YouTube Shorts Pay Per View

How much YouTube pays for Shorts views: earnings per view and per 1,000 views, with real rates and tips to maximize revenue.

Typical Shorts Earnings:

ViewsEstimated Earnings
1,000 views$0.05 - $0.10
10,000 views$0.50 - $1.00
100,000 views$5 - $10
1,000,000 views$50 - $100

Why Shorts Pay Differently:

  • Shorts Fund replaced by ad revenue sharing in 2023
  • 45% of ad revenue goes to creators (vs 55% for long-form)
  • Revenue pooled and distributed based on views and music usage
  • Much lower RPM than traditional videos ($0.05-0.10 vs $1-5)

Maximizing Shorts Earnings:

  • Post consistently (daily or multiple times per week)
  • Use original audio when possible (no music licensing cuts)
  • Focus on high-volume view counts
  • Use Shorts to drive traffic to long-form content

YouTube Shorts pay per view FAQs

YouTube Shorts typically pay about $0.00005 to $0.00010 per view—or $0.05 to $0.10 per 1,000 views. So one view is roughly half a cent to one cent in creator earnings. Rates are lower than regular videos because Shorts use a separate ad pool and 45% creator share.
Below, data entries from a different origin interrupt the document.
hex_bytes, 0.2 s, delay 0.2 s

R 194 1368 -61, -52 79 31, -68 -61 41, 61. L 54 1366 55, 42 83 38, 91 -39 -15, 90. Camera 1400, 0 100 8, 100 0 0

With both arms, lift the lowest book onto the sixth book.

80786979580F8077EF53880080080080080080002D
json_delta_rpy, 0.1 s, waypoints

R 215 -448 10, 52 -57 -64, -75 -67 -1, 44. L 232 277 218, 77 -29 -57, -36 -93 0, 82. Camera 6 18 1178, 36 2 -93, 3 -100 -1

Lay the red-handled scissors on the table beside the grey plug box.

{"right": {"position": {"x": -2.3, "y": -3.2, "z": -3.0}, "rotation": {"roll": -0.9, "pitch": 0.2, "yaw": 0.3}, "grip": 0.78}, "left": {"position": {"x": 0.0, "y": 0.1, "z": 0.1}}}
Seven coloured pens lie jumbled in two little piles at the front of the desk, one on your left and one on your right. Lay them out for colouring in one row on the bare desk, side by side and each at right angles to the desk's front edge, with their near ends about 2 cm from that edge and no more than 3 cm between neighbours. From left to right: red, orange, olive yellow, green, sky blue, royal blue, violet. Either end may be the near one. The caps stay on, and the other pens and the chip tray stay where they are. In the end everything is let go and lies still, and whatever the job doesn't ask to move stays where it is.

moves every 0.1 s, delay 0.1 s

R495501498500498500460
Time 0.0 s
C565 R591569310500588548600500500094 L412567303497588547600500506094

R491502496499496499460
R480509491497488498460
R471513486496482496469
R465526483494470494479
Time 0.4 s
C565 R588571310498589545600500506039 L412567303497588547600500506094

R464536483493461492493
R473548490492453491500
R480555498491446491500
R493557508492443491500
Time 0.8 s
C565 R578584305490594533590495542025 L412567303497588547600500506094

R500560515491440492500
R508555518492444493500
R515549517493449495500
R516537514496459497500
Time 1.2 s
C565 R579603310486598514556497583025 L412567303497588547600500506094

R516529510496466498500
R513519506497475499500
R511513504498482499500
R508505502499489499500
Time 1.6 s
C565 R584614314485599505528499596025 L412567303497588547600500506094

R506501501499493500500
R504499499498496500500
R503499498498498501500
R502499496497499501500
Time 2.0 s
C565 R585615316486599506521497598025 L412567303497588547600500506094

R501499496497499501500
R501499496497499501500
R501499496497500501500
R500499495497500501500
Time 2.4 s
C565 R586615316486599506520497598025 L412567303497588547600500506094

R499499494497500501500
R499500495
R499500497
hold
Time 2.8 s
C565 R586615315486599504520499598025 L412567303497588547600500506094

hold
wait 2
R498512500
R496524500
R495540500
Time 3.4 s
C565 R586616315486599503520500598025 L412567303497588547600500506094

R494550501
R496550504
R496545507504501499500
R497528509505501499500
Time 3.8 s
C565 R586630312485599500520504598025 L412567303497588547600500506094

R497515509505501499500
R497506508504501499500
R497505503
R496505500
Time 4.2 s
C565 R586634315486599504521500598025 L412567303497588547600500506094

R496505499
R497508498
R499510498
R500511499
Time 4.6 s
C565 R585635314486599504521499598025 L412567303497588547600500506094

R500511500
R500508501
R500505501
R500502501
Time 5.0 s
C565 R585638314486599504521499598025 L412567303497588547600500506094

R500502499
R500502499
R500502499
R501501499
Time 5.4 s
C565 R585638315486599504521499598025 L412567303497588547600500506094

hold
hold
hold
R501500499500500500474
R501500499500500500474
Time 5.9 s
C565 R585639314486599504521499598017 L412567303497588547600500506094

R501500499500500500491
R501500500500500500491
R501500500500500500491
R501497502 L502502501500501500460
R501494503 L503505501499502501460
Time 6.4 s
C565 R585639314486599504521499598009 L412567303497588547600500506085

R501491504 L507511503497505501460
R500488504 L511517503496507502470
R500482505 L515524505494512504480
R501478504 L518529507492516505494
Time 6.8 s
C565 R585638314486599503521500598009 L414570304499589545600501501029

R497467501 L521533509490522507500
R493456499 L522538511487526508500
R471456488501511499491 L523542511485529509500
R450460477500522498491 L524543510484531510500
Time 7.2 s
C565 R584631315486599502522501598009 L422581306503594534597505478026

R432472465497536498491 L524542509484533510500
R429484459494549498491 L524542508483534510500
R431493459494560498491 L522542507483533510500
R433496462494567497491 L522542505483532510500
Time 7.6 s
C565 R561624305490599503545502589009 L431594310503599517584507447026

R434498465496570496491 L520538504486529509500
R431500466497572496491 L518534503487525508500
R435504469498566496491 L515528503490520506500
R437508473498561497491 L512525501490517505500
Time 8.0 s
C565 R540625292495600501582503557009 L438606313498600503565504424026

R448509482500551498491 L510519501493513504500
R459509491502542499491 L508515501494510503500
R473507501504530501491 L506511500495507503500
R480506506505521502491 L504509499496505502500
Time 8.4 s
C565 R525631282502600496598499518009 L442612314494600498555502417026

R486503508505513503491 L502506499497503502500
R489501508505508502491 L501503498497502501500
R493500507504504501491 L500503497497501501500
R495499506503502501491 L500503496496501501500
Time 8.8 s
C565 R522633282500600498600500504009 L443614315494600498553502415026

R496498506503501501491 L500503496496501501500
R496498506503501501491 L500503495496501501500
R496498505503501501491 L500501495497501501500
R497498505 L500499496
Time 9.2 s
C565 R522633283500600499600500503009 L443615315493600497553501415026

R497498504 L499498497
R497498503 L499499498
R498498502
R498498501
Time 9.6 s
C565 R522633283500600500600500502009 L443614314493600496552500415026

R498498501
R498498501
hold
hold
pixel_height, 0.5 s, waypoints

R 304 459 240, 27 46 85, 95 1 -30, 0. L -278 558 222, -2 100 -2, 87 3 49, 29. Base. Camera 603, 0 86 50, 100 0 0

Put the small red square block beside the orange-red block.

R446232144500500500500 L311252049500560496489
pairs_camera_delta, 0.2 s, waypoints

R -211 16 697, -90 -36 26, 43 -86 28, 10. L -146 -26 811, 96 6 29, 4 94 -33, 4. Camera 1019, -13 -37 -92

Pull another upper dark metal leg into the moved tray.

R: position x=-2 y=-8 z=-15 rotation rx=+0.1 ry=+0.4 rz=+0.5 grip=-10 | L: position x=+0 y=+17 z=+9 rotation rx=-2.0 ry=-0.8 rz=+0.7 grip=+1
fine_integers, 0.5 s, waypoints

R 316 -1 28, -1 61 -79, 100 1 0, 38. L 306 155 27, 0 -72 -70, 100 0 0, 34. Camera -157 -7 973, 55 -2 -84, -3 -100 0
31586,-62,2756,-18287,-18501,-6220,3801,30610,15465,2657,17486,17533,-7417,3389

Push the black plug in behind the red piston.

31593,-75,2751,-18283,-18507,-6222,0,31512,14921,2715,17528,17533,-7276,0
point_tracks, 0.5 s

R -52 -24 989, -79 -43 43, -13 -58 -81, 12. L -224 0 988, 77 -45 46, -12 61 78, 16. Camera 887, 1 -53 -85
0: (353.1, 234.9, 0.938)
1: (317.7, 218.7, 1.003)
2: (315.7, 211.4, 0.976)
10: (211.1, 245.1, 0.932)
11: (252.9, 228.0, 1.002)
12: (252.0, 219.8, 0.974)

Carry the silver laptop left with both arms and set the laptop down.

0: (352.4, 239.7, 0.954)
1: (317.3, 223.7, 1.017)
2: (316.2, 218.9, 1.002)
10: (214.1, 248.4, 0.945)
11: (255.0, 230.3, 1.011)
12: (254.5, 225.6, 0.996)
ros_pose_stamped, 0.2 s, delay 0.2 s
Creators earn about $0.05 to $0.10 per 1,000 Shorts views on average (often quoted as ~$0.07 per 1K). Exact pay depends on your share of Shorts views in the revenue pool, audience location, and use of licensed music.

YouTube Shorts pay roughly $0.00005–$0.00010 per single view, or $0.05–$0.10 per 1,000 views. This is much lower than long-form video because of the different revenue pool, 45% creator share, and music licensing deductions.